Extraction and isolation
The dried seeds of C. bursa-pastoris (80 kg) were extracted with 70% EtOH. The pooled extracts were concentrated to yield a residue (6.69 kg) and were suspended in water. Total extract was then extracted with petroleum ether (PE), dichloromethane (DCM), EtOAc and n-BuOH successively, yielding DCM extract (220 g) and n-BuOH extract (1000 g). The DCM extract was subjected to silica gel column chromatography (CC) eluted with dichloromethane-methanol (from 100:0 to 1:1) to afford 17 fractions (A–Q) and a precipitation. Fraction G (20 g) was further separated by column chromatography over silica gel, Sephadex LH-20 gel, and preparative HPLC to afford compound 1 (13.3 mg) and compound 11 (7.6 mg). Some white sediment precipitated from fraction D (13 g), and the precipitation was further purified by Sephadex LH-20 gel to afford compound 12 (11.6 mg). Fraction B (15 g) was subjected to silica gel column chromatography eluted with Petroleum ether-Ethyl acetate gradient to yield 6 fractions (B1-B6). Preparative thin-layer chromatography was used to separate fraction B4 and obtain compound 13 (20.8 mg).
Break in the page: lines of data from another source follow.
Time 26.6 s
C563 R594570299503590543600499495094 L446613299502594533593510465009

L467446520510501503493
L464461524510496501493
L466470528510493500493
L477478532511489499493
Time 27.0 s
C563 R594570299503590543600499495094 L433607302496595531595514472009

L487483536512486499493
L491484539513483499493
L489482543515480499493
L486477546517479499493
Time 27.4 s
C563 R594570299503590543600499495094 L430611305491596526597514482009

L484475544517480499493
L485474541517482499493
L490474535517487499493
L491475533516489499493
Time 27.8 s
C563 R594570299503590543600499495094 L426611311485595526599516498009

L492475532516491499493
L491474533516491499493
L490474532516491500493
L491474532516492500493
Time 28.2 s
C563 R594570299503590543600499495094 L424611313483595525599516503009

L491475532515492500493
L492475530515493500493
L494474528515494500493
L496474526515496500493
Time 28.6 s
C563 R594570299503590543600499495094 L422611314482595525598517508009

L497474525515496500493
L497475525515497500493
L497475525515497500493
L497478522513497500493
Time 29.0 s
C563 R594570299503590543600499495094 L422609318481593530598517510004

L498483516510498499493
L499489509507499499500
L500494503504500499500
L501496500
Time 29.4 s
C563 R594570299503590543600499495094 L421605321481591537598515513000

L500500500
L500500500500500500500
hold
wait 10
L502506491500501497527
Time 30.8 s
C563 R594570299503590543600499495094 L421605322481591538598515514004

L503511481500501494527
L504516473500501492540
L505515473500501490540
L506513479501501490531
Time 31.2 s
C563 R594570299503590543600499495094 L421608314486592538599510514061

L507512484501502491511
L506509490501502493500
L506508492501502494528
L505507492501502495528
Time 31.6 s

A viscous substance precipitated from the n-BuOH extract, and the precipitation was further separated by silica gel column chromatography and recrystallization to afford compound 6 (12.7 mg) and compound 14 (21.0 mg). The n-BuOH extract was fractionated by macroreticular resin attraction separation (AB-8) into four fractions (25% ethanol, 50% ethanol, 70% ethanol and 95% ethanol). The 25% ethanol fraction of the n-BuOH extract (160 g) was further separated by CC over silica gel to afford fractions A-F. After removing the precipitate, fraction B (15 g) was further separated by Sephadex LH-20 gel to afford 9 fractions (B1-B9), and by preparative thin-layer chromatography and preparative HPLC for the separation of fraction B2 to afford compound 2 (20.2 mg), Fraction B3 was separated by recrystallization to afford compound 15 (5.2 mg). Yellow powder was precipitated from fractions B7 and B9 to obtain compound 9 (5.6 mg) and compound 4 (14.4 mg). Fraction C (30 g) was further separated by column chromatography (CC) over silica gel to afford fractions C1-C16. Fractions C1-C9 were further separated by Sephadex LH-20 gel to afford compound 10 (5.2 mg). Fractions C10-C16 were further separated by Sephadex LH-20 gel and preparative HPLC to afford compound 3 (785.8 mg) and compound 8 (11.3 mg). Fraction A (10 g) was further separated by CC over silica gel and preparative HPLC to afford compound 5 (5.0 mg). Some substances precipitated from fraction E were further separated by Sephadex LH-20 gel to afford compound 7 (7.6 mg).
Statistical analysis
Data were represented as mean ± SD of three independent experiments. The statistical analyses were performed using the one-way analysis of ANOVA in GraphPad Prism 8. Differences of 5% were considered significant (*P˂ 0.05, **P ˂ 0.01).